This project plans to demonstrate and evaluate a pretreatment with optimal timing and coating solutions for additively manufactured (AM), non-stainless steels that provide superior corrosion protection for multiple Department of Defense (DoD) platforms. The research team will achieve this by examining the mechanism and application of non-chrome pretreatments, electrodeposition coating (“electrocoat or e-coat”), to determine ideal timing of application of nonchromium coatings during the AM workflow cycle. This will enable engineering authorities to develop AM specific pretreatment specifications and coating requirements for AM metals to expedite adoption of novel AM methods to facilitate increased mission readiness through use of on-demand production techniques.

Many existing pretreatments used in the DoD contain hexavalent chromium (Cr), which has strict regulation against its use, or contain other Cr-based which are being more severely regulated based on recent guidance. Printed steel shows an increased susceptibility to pitting, particularly in the samples with the greatest defect density. Additionally, printed steel part is much like a giant weld, so corrosion resistance is expected to be worse than traditionally manufactured steel parts, especially, because the relatively high roughness of AM parts (layer-by-layer). Spray application of pretreatment and primers is not possible with most AM parts due to their relatively high complexity and lack of line of site access to the steel surfaces. There are several Cr-free pretreatments approved for DoD use on steels and are on the Qualified Product List for Federal Specification TT-C-490: Chemical Conversion Coatings and Pretreatments for Metallic Substrates, that will provide a measure of corrosion protection.

Further improvements in field durability can only be ensured through priming of the steel. Electrocoating (e-coat) materials and process exist, that are well known and ideal for complex geometries where line of site spray application to coatings is not possible. This project will apply these technology solutions toward the AM process for non-stainless steels, with several surface treatments and finishing processes to provide an adequate base for the subsequent specified coating system. This project effort will build AM steel components, employing powder bed fusion, using lasers to melt thin layers of metal powder to build three-dimensional parts. The AF9628 steel alloy was originally developed by the U.S. Air Force for application in bombs (as bomb blaster), has shown potential applications for ground vehicle replacement parts due to its excellent strength and toughness and will be the focus of this research. AF9628 is unique since it does not contain tungsten or cobalt. E-coat is an excellent way to protect steel parts, offering superior corrosion resistance, uniformity, and an even coat. It is used significantly in the automotive industry complicated parts and already qualified according to MIL-DTL-53084 chemical agent resistant coatings specification but has not been proven for use in AM of non-stainless steels.
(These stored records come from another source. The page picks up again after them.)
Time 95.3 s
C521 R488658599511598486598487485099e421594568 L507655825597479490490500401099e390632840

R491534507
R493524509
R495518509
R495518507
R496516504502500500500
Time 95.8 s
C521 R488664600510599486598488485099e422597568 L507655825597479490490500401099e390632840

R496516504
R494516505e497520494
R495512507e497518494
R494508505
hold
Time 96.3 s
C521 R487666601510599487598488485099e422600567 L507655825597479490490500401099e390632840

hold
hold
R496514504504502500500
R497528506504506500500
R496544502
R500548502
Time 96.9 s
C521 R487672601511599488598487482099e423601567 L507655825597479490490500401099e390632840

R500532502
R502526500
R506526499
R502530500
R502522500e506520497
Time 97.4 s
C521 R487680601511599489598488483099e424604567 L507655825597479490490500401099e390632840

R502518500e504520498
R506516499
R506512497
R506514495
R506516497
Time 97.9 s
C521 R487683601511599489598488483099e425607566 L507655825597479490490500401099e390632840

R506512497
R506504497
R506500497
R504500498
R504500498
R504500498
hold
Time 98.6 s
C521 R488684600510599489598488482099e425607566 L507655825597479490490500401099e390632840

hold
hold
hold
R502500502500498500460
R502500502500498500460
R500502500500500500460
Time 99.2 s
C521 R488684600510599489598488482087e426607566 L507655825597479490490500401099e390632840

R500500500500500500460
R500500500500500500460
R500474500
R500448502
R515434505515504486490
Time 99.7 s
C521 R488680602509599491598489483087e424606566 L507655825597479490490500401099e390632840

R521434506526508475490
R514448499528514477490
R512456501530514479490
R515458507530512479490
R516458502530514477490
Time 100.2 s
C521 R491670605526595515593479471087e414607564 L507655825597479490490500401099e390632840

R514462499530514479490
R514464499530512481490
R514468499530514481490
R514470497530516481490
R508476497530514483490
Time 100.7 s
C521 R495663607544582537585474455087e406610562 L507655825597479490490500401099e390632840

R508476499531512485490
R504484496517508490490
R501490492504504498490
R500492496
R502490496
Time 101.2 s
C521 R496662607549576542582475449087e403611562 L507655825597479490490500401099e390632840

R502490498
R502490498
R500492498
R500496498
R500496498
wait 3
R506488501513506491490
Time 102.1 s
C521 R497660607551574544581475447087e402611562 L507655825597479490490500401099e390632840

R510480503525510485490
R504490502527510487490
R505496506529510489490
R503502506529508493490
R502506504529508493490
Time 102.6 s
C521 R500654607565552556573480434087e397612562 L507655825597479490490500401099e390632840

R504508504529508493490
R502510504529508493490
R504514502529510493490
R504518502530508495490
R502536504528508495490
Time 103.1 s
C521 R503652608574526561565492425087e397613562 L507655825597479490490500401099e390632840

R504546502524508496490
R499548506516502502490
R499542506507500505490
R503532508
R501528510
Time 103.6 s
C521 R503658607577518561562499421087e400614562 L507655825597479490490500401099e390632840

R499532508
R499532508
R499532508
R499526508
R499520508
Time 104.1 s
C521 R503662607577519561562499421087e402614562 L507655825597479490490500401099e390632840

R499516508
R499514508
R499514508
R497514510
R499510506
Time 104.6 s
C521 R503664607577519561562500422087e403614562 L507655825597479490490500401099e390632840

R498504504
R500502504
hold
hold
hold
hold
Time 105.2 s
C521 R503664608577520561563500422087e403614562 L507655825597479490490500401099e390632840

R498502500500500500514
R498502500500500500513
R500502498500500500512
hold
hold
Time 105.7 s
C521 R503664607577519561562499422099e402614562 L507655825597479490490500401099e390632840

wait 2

The DoD is working hard on developing AM capabilities that can reduce cost, production times and increase capacity to close the technological and industrial gaps. This project seeks to apply, evaluate, and demonstrate the performance of pretreatments and/or e-coat to AM AF9628 steels that is environmentally friendly with superior corrosion resistance while ensuring AM production and warfighters receive critical capabilities at the point of need. The project will apply technology solutions toward the AM process for non-stainless steels to demonstrate effective corrosion mitigation solutions. This will enable creating standards and modifying specifications to stipulate corrosion mitigation for non-stainless AM steels solution.